What happens is that the chemical messengers in the body trigger a low-grade smouldering response which, without us noticing, damages tissues throughout the body.

Although the science is still unclear, it seems the same chemicals which are critical for the healing process can inadvertently cause damage — one example is that they appear to contribute to hardening of the arteries.

“Certain kinds of inflammation have been linked to our most troubling degenerative diseases, including heart disease, Alzheimer’s, autoimmune diseases, diabetes, and can dramatically increase cancer risk,” says Professor Agus.

He says that although cancer may be caused by damaged or faulty genes encoded within our DNA, anything that damages DNA or hinders its natural repair process can increase the risk of cancer.

“When the body’s DNA repair shop is closed, it leaves us vulnerable to cancer and other diseases,” Professor Agus says.

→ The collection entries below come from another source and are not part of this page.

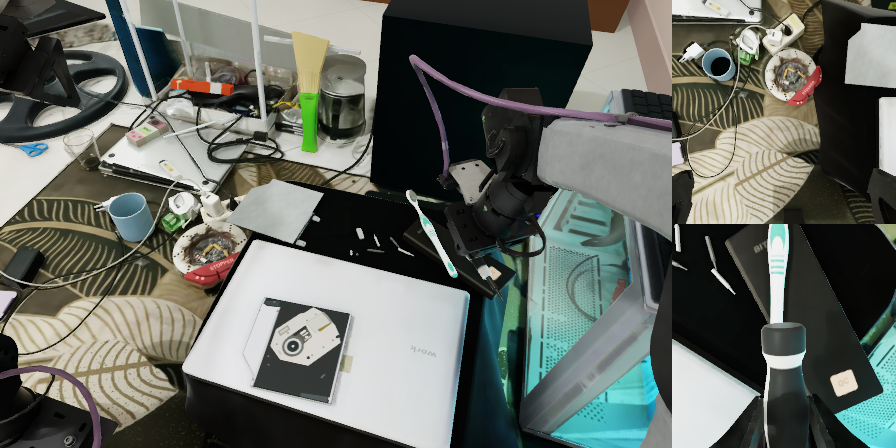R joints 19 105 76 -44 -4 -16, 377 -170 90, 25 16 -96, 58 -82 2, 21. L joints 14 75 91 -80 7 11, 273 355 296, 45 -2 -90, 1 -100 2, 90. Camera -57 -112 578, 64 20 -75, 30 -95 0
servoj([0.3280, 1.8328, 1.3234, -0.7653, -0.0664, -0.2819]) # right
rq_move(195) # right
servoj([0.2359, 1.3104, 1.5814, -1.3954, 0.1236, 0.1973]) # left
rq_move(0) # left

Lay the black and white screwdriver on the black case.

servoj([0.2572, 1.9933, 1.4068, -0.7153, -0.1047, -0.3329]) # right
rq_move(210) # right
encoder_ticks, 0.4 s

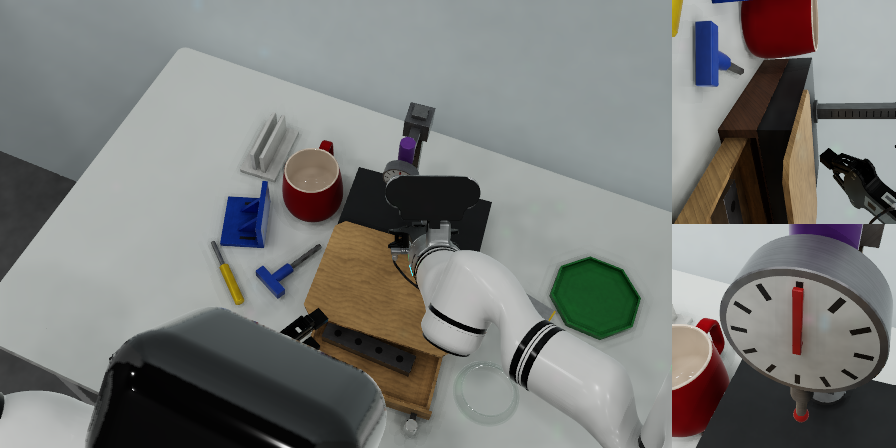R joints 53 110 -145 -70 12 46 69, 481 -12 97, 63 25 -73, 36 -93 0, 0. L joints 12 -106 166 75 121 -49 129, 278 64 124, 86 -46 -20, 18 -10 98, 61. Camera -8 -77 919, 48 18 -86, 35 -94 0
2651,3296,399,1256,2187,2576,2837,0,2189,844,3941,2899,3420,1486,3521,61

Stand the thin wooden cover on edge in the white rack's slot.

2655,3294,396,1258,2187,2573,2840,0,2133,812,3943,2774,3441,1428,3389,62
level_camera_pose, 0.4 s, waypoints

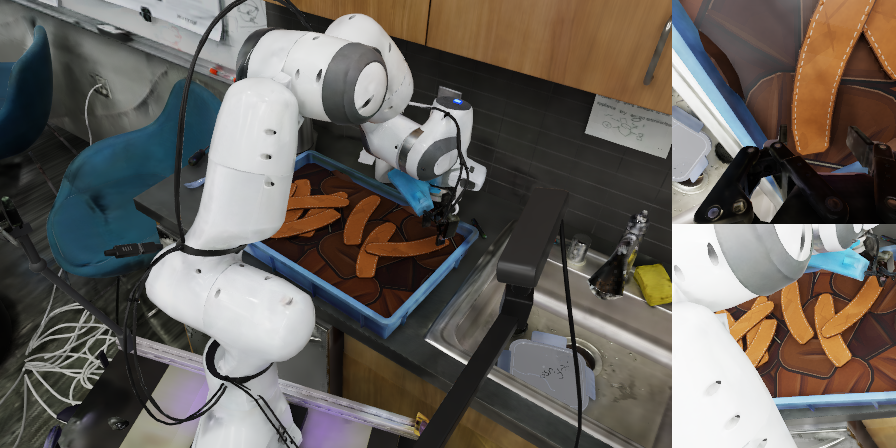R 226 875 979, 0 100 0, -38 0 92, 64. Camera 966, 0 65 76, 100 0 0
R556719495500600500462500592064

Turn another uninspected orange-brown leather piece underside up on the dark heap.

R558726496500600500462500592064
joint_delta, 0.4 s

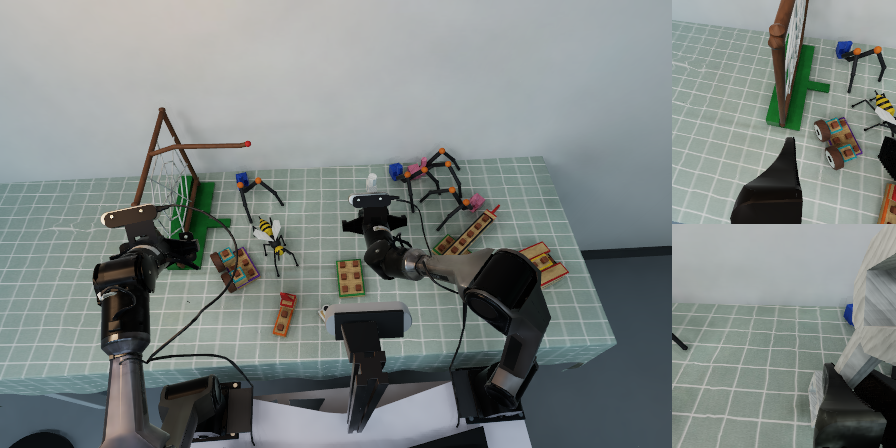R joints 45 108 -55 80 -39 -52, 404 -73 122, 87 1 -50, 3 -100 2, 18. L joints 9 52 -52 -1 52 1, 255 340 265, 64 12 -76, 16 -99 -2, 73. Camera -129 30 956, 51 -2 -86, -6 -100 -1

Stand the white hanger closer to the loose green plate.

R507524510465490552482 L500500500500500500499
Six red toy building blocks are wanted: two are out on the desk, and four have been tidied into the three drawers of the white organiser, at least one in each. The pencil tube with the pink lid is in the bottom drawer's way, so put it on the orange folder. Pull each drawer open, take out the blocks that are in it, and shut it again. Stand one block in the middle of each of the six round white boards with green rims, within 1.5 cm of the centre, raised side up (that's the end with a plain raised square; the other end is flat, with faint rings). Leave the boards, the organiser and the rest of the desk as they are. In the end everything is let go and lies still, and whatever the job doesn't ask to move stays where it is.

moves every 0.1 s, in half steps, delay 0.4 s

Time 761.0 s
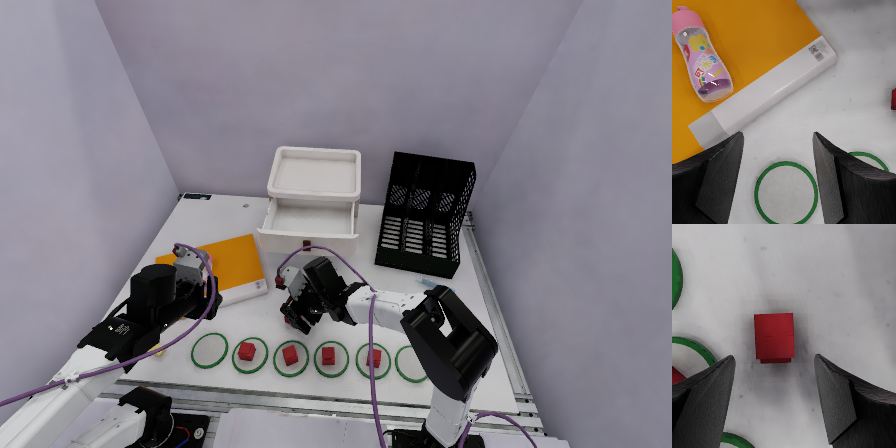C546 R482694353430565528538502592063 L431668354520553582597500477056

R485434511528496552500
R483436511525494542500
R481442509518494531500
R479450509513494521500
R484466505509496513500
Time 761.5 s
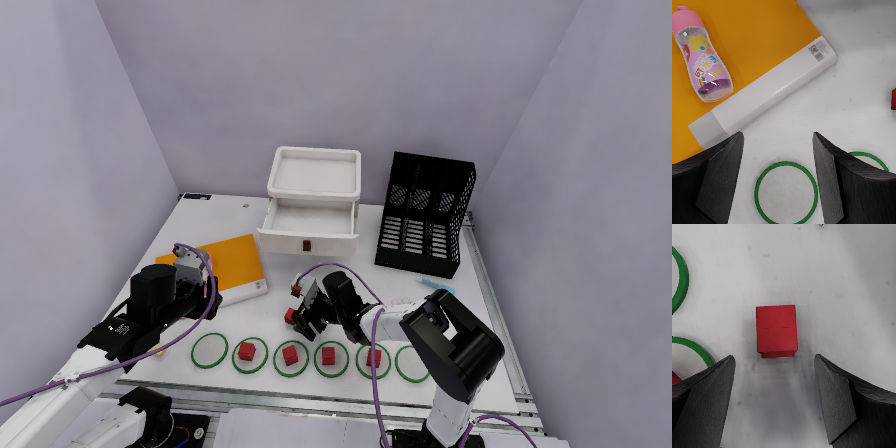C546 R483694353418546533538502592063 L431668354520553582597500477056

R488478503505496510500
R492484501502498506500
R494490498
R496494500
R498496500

Wearing heels all day, every day, can create inflammation in the crushed toes, the balls of the feet and rubbed heels.

The impact can travel right up the leg to trigger joint degeneration and arthritis in the knee. High heels can also affect the ankles, hips and even the muscles of the lower back.

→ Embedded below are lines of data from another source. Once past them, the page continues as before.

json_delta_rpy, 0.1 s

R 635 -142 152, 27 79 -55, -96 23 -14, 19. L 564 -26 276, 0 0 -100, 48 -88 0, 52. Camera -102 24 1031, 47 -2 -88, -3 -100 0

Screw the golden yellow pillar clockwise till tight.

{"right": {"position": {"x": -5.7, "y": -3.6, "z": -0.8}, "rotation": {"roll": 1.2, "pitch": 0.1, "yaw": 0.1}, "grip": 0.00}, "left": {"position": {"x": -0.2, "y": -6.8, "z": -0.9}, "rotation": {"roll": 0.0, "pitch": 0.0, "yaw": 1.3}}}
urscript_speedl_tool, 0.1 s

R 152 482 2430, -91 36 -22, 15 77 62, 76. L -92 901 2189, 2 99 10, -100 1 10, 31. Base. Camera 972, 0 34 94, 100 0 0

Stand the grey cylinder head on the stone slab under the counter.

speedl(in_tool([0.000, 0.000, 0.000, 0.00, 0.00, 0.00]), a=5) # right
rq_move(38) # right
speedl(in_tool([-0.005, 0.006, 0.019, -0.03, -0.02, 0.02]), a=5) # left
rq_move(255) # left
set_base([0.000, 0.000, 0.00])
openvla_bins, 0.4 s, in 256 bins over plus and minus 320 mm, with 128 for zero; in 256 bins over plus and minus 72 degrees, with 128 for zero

The higher the heel, the more discomfort you are likely to experience, and the more you push on regardless, the greater the risk.

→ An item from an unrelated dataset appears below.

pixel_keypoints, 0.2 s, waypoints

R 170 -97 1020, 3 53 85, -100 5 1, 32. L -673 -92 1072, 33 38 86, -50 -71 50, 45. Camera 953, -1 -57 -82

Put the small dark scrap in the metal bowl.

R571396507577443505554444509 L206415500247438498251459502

Any heel over 3-inch high will inevitably tilt the body forwards, which means you have to lean back to compensate, putting your pelvis out of alignment and compressing the spine.

A lower heel may cause less damage (wedges give the impression of height while keeping the foot relatively flat) but the problem of inflammation is easily compounded if, say, the toes are squashed into tiny points at the front.

Professor Agus’s approach is based on his conviction that cancer is not something you ‘get’ but something your body ‘does’.

He believes we are all ‘cancering’ most of the time, with mutant genes constantly triggering abnormal cell growth in different parts of the body. That’s fine, he says, because when we are healthy, our bodies deal with this.

“Cancer is like a sleeping giant lying dormant in all of us,” he explains. “Sometimes he briefly awakens, inciting a collection of odd cells (a tumour), but in most cases, before long the giant will be lulled back to sleep by the body’s arsenal of artful mechanisms.’

Problems only occur when something happens to weaken our defence mechanism, and high heels — he says — are an unnecessary hindrance to optimal health.

So although high heels might not actually cause cancer, by wearing them all the time you could be unwittingly hindering your own natural cancer-fighting abilities.

It is impossible to say how high is too high, or how long it is safe to wear them, he says, but adds: “If your heels hurt or limit your movement, if you find your feet ache or throb at the end of the day, then stop wearing those shoes.